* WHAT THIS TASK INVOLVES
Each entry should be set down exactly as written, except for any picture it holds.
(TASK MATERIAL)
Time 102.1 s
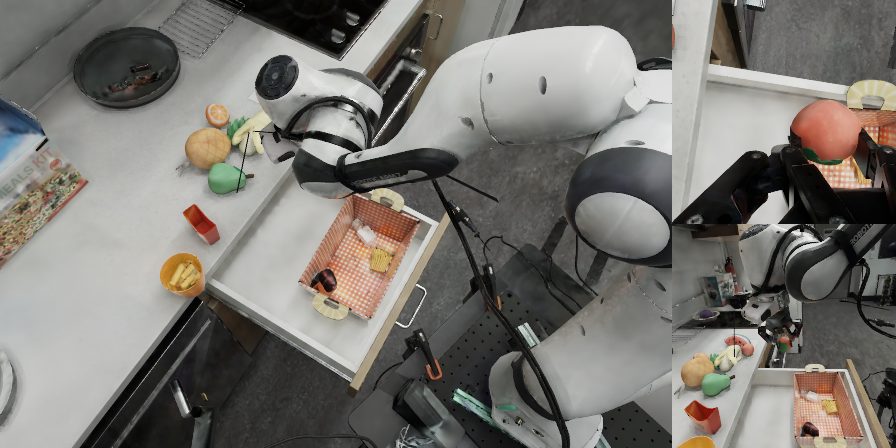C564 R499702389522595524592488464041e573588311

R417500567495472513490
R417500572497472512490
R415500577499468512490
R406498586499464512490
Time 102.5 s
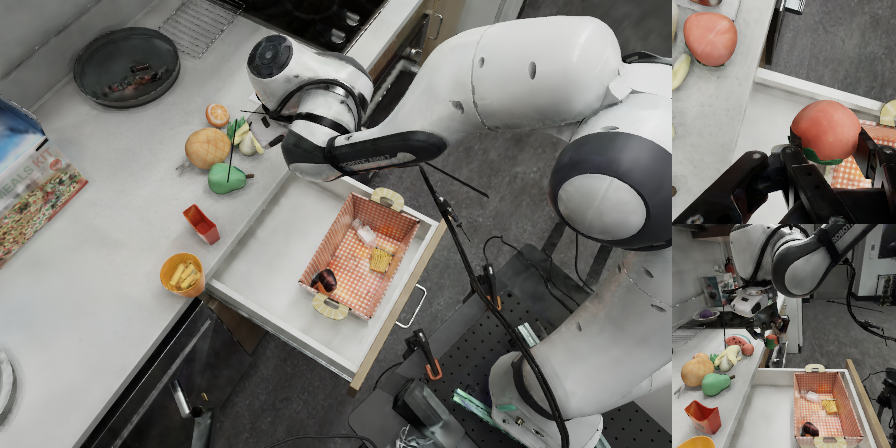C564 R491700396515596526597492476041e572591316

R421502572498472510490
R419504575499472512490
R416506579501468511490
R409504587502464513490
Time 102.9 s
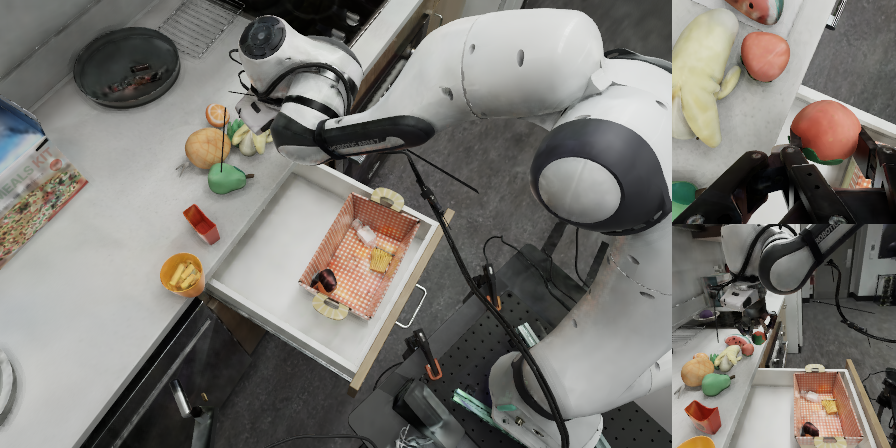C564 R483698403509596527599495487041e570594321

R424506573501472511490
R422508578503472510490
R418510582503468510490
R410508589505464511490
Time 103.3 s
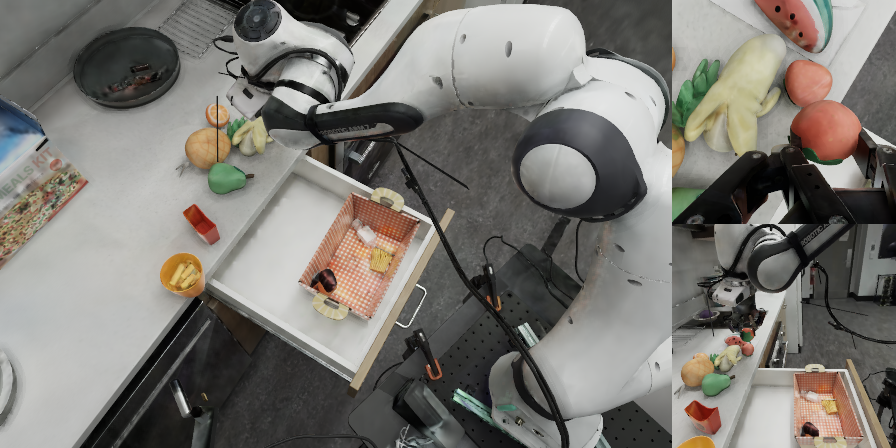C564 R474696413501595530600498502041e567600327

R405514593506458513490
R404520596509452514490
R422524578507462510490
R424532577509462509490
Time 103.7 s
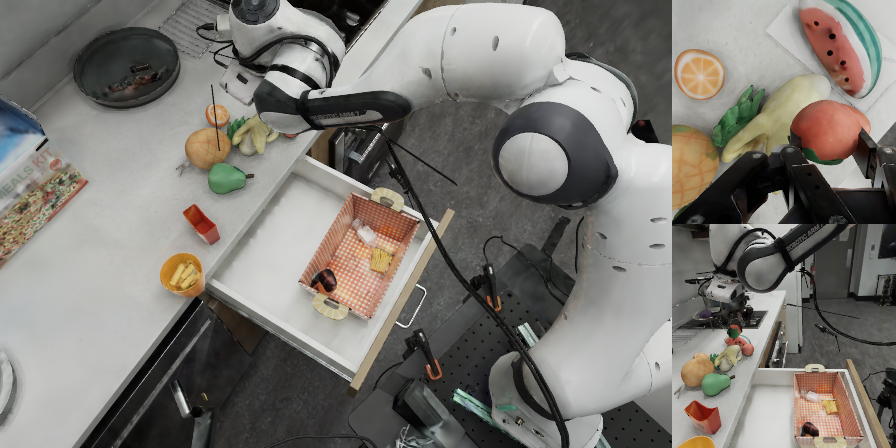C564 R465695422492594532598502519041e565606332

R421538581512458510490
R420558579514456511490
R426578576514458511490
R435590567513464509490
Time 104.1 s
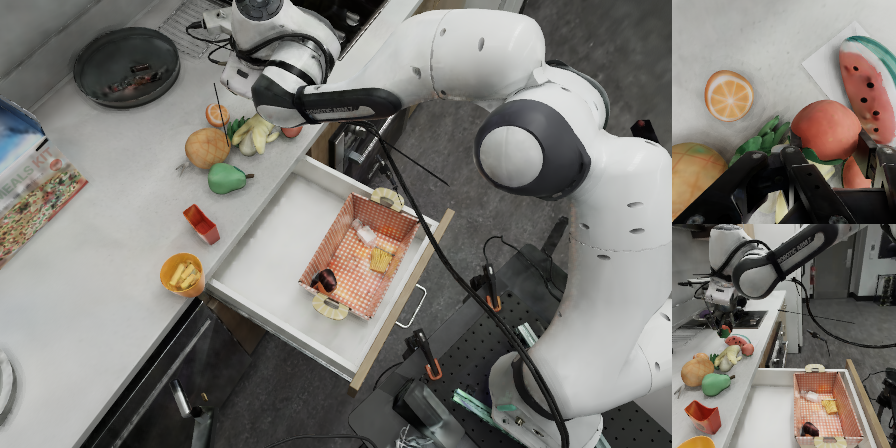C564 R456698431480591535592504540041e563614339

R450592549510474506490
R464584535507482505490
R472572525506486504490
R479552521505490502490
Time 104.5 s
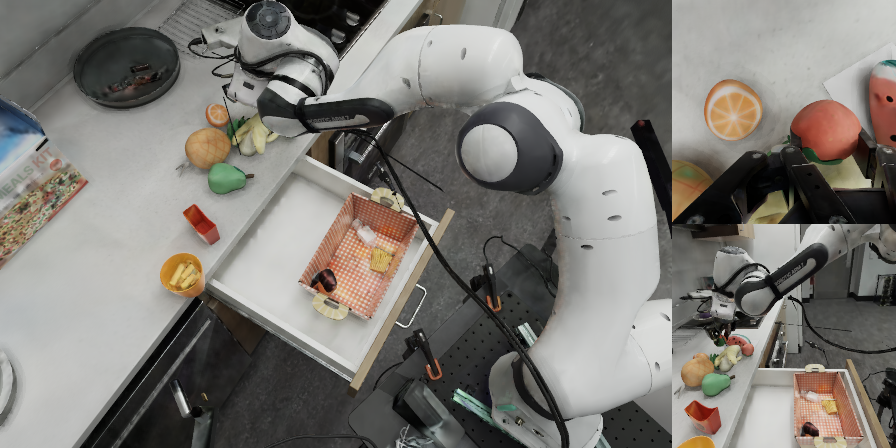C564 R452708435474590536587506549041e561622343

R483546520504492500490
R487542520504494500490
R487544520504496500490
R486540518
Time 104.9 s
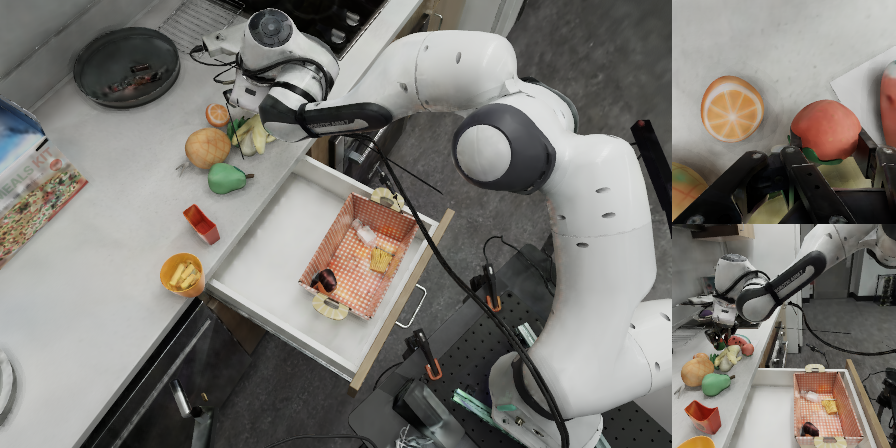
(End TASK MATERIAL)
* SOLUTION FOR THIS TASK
Time 102.1 s
C564 R499702389522595524592488464041e573588311

R417500567495472513490
R417500572497472512490
R415500577499468512490
R406498586499464512490
Time 102.5 s
C564 R491700396515596526597492476041e572591316

R421502572498472510490
R419504575499472512490
R416506579501468511490
R409504587502464513490
Time 102.9 s
C564 R483698403509596527599495487041e570594321

R424506573501472511490
R422508578503472510490
R418510582503468510490
R410508589505464511490
Time 103.3 s
C564 R474696413501595530600498502041e567600327

R405514593506458513490
R404520596509452514490
R422524578507462510490
R424532577509462509490
Time 103.7 s
C564 R465695422492594532598502519041e565606332

R421538581512458510490
R420558579514456511490
R426578576514458511490
R435590567513464509490
Time 104.1 s
C564 R456698431480591535592504540041e563614339

R450592549510474506490
R464584535507482505490
R472572525506486504490
R479552521505490502490
Time 104.5 s
C564 R452708435474590536587506549041e561622343

R483546520504492500490
R487542520504494500490
R487544520504496500490
R486540518
Time 104.9 s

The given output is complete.